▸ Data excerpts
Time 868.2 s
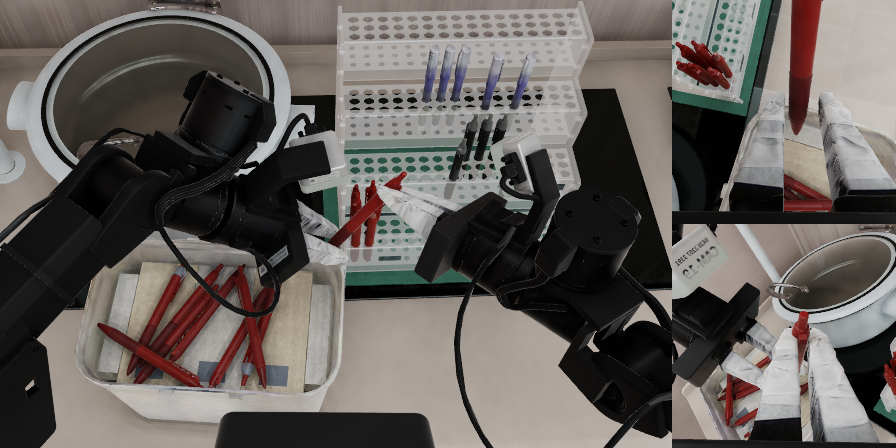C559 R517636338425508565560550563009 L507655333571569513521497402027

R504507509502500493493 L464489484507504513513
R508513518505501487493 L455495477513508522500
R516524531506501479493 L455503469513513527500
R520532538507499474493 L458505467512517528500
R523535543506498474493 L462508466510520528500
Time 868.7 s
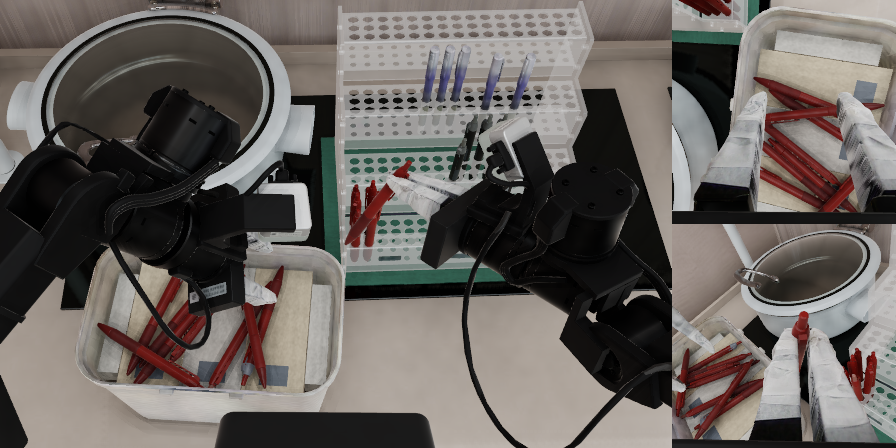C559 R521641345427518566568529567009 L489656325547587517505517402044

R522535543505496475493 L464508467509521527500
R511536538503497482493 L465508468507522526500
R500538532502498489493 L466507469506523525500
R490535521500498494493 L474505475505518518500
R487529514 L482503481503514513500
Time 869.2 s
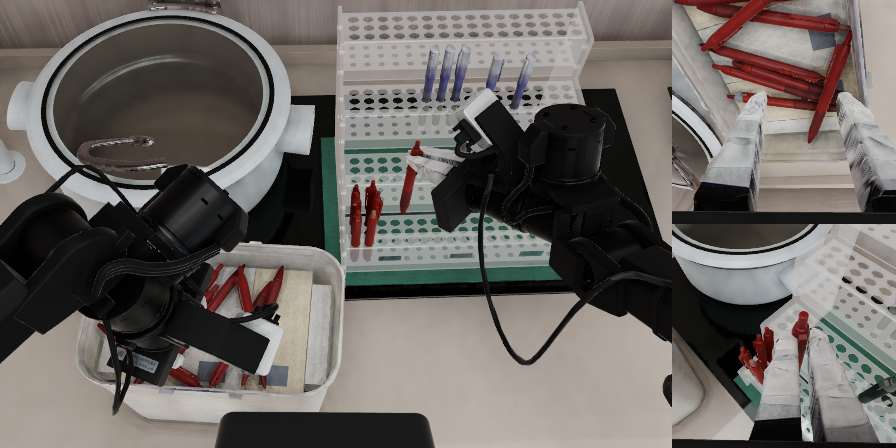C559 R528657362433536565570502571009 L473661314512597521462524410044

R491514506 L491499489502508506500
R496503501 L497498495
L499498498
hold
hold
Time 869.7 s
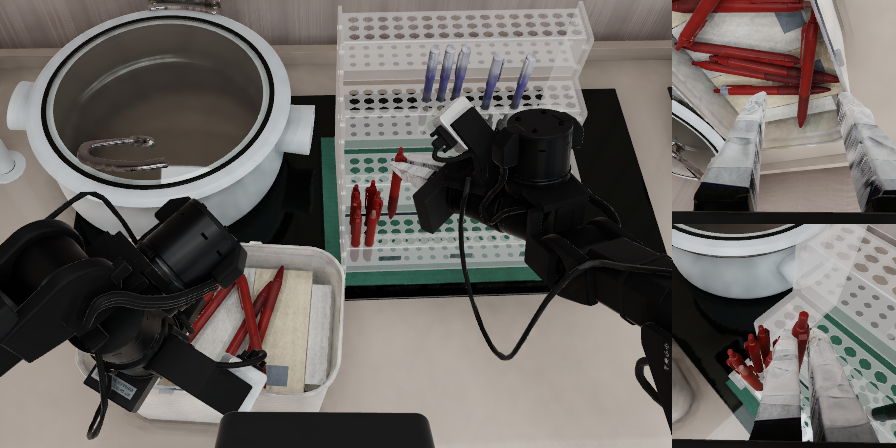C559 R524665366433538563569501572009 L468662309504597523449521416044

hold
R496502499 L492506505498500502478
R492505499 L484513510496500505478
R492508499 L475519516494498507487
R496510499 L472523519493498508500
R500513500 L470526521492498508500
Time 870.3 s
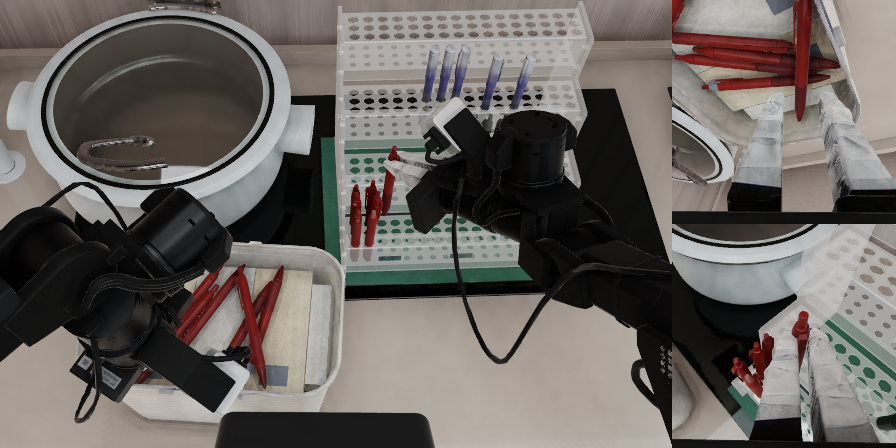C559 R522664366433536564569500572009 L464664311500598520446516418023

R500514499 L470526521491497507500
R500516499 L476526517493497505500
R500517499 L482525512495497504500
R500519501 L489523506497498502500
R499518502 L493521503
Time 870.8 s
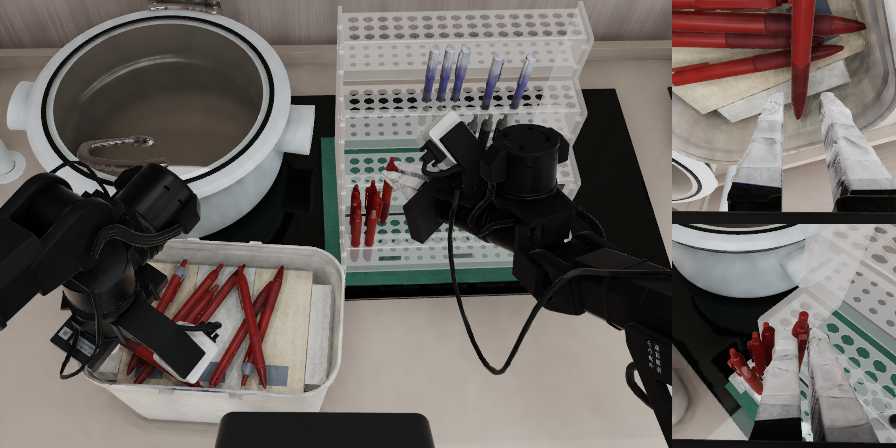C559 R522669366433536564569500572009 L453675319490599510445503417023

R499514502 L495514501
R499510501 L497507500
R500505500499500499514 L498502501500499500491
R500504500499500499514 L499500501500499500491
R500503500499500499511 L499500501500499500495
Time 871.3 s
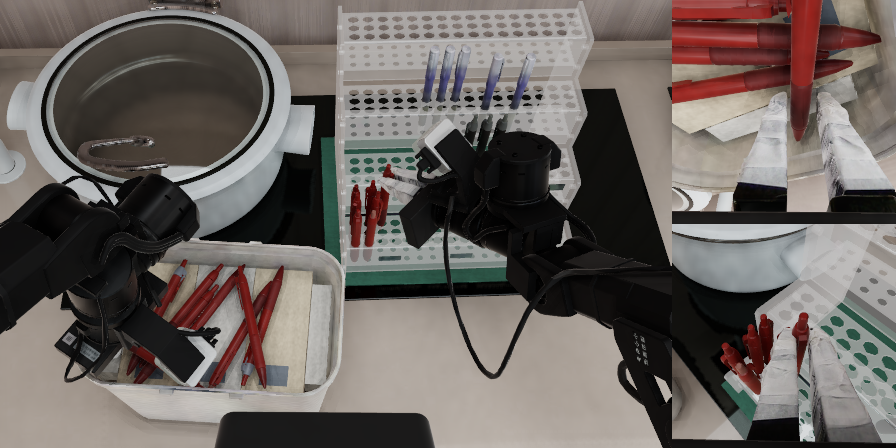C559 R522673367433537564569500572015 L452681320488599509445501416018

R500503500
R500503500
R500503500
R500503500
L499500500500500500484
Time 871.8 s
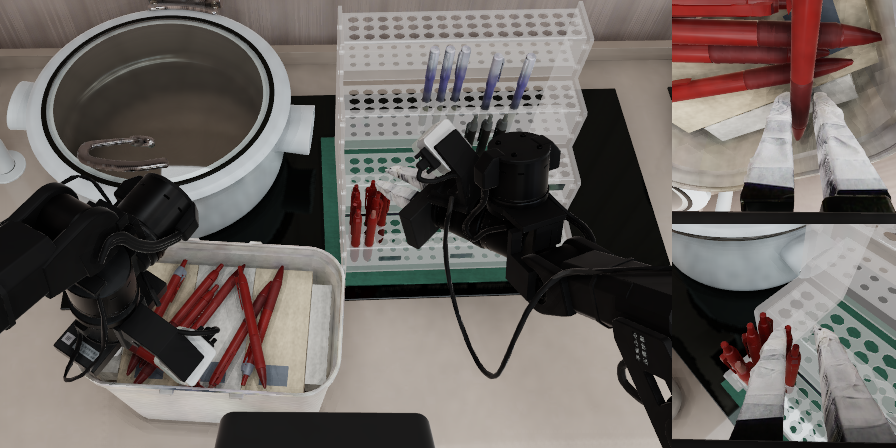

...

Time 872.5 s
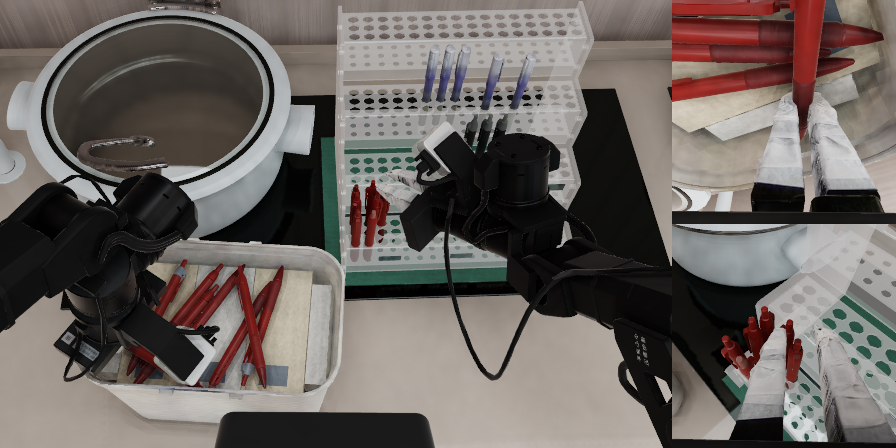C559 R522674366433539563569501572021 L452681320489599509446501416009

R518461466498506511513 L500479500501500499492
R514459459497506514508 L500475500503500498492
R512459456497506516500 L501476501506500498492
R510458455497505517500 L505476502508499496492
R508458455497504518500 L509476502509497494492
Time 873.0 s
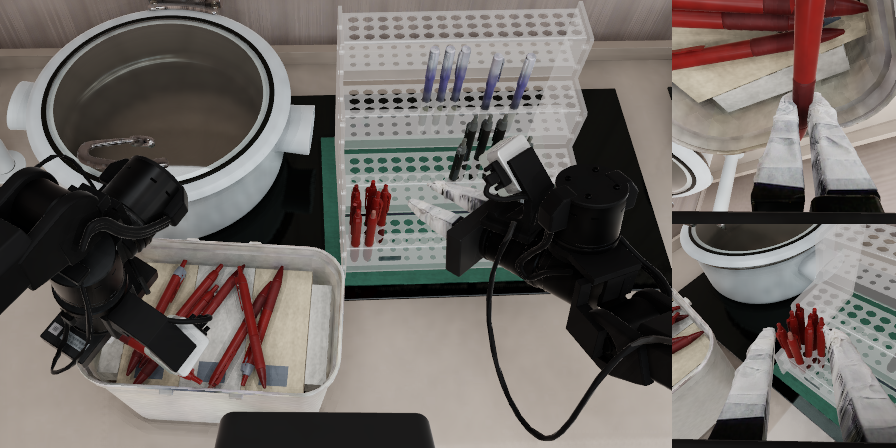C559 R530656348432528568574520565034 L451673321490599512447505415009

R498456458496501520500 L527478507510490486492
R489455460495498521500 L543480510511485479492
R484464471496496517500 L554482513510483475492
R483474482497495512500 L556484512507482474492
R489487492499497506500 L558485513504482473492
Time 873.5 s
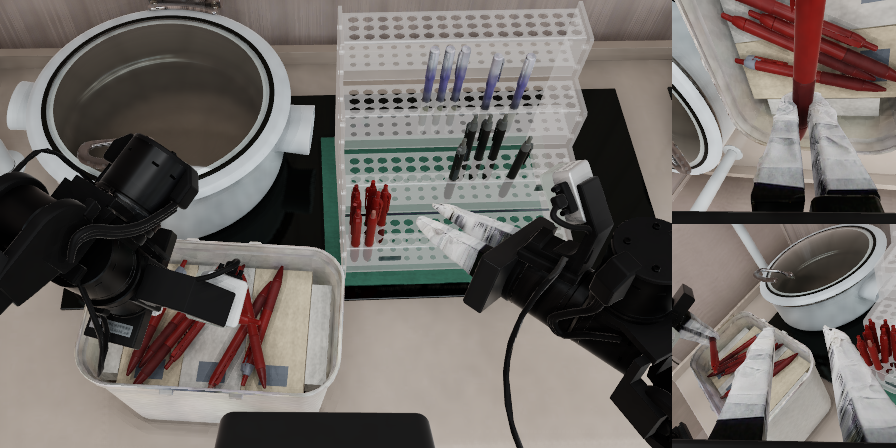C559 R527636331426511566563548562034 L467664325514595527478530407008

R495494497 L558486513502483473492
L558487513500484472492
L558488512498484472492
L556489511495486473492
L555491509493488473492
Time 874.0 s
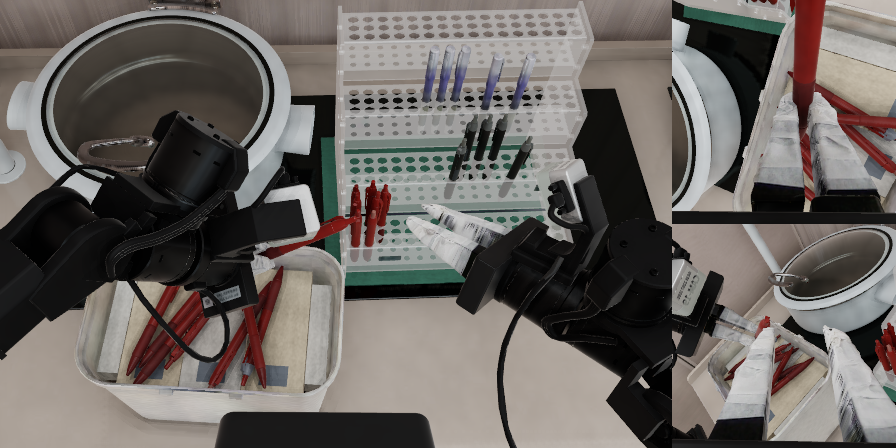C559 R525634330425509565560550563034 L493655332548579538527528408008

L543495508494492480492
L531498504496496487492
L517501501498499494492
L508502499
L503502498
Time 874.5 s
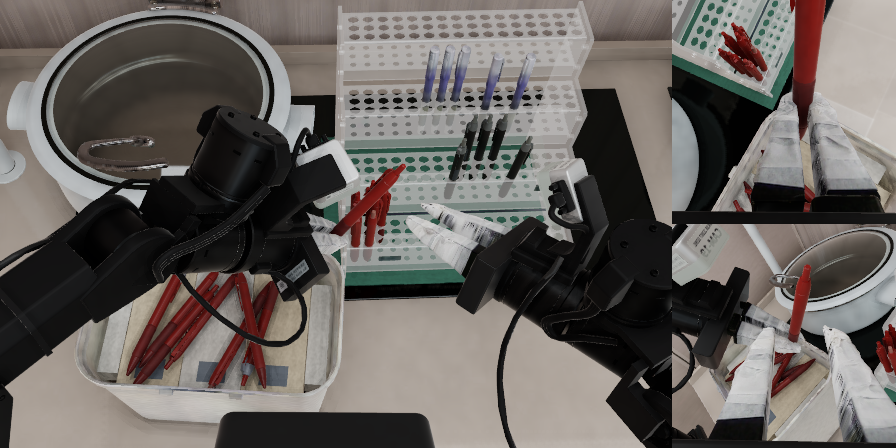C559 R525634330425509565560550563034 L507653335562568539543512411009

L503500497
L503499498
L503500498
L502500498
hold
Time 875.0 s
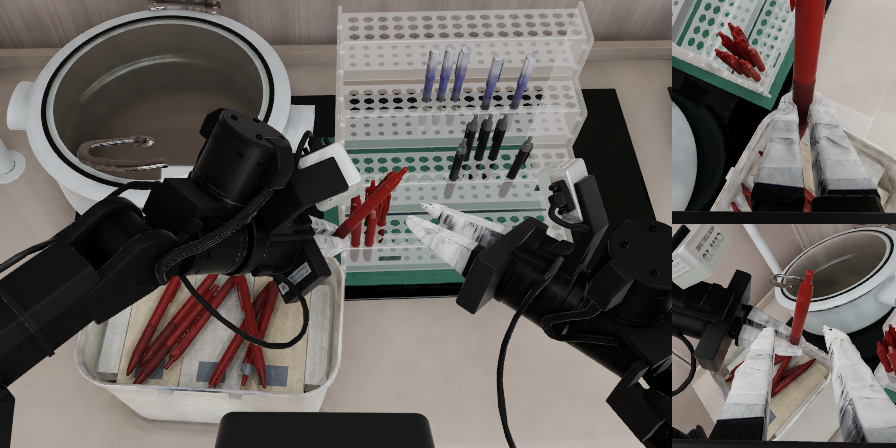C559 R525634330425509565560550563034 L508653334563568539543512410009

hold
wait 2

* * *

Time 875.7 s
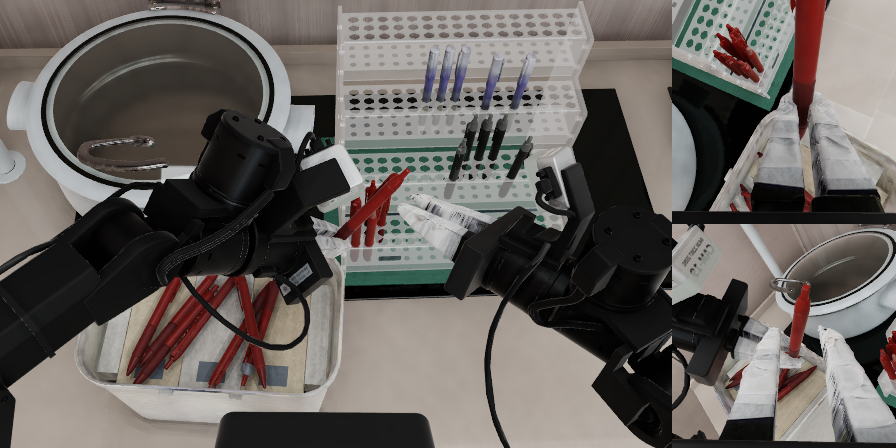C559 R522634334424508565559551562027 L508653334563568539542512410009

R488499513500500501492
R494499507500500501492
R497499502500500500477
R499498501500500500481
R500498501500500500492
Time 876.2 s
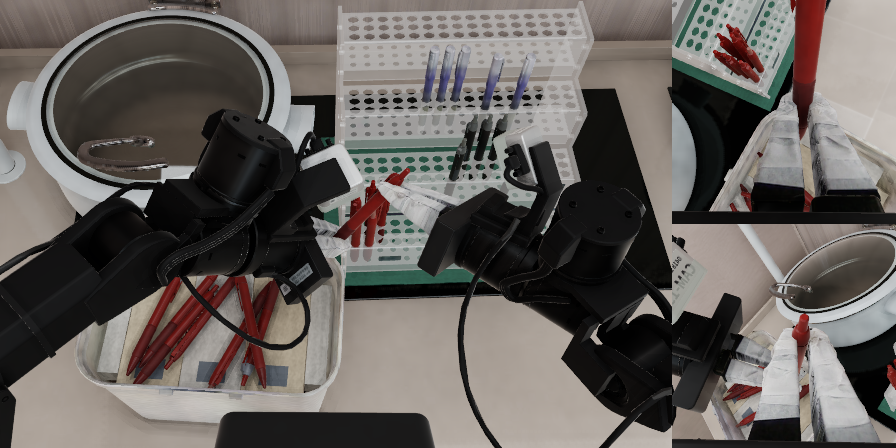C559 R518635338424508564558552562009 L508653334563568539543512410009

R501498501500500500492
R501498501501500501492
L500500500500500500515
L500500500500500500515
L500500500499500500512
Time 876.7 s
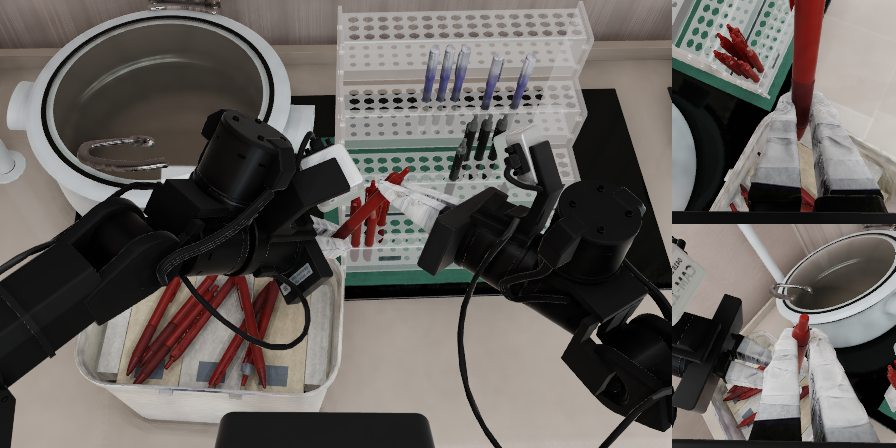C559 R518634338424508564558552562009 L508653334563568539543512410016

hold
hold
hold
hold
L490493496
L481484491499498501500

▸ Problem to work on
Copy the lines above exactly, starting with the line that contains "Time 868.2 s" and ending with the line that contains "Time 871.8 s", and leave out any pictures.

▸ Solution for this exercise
Time 868.2 s
C559 R517636338425508565560550563009 L507655333571569513521497402027

R504507509502500493493 L464489484507504513513
R508513518505501487493 L455495477513508522500
R516524531506501479493 L455503469513513527500
R520532538507499474493 L458505467512517528500
R523535543506498474493 L462508466510520528500
Time 868.7 s
C559 R521641345427518566568529567009 L489656325547587517505517402044

R522535543505496475493 L464508467509521527500
R511536538503497482493 L465508468507522526500
R500538532502498489493 L466507469506523525500
R490535521500498494493 L474505475505518518500
R487529514 L482503481503514513500
Time 869.2 s
C559 R528657362433536565570502571009 L473661314512597521462524410044

R491514506 L491499489502508506500
R496503501 L497498495
L499498498
hold
hold
Time 869.7 s
C559 R524665366433538563569501572009 L468662309504597523449521416044

hold
R496502499 L492506505498500502478
R492505499 L484513510496500505478
R492508499 L475519516494498507487
R496510499 L472523519493498508500
R500513500 L470526521492498508500
Time 870.3 s
C559 R522664366433536564569500572009 L464664311500598520446516418023

R500514499 L470526521491497507500
R500516499 L476526517493497505500
R500517499 L482525512495497504500
R500519501 L489523506497498502500
R499518502 L493521503
Time 870.8 s
C559 R522669366433536564569500572009 L453675319490599510445503417023

R499514502 L495514501
R499510501 L497507500
R500505500499500499514 L498502501500499500491
R500504500499500499514 L499500501500499500491
R500503500499500499511 L499500501500499500495
Time 871.3 s
C559 R522673367433537564569500572015 L452681320488599509445501416018

R500503500
R500503500
R500503500
R500503500
L499500500500500500484
Time 871.8 s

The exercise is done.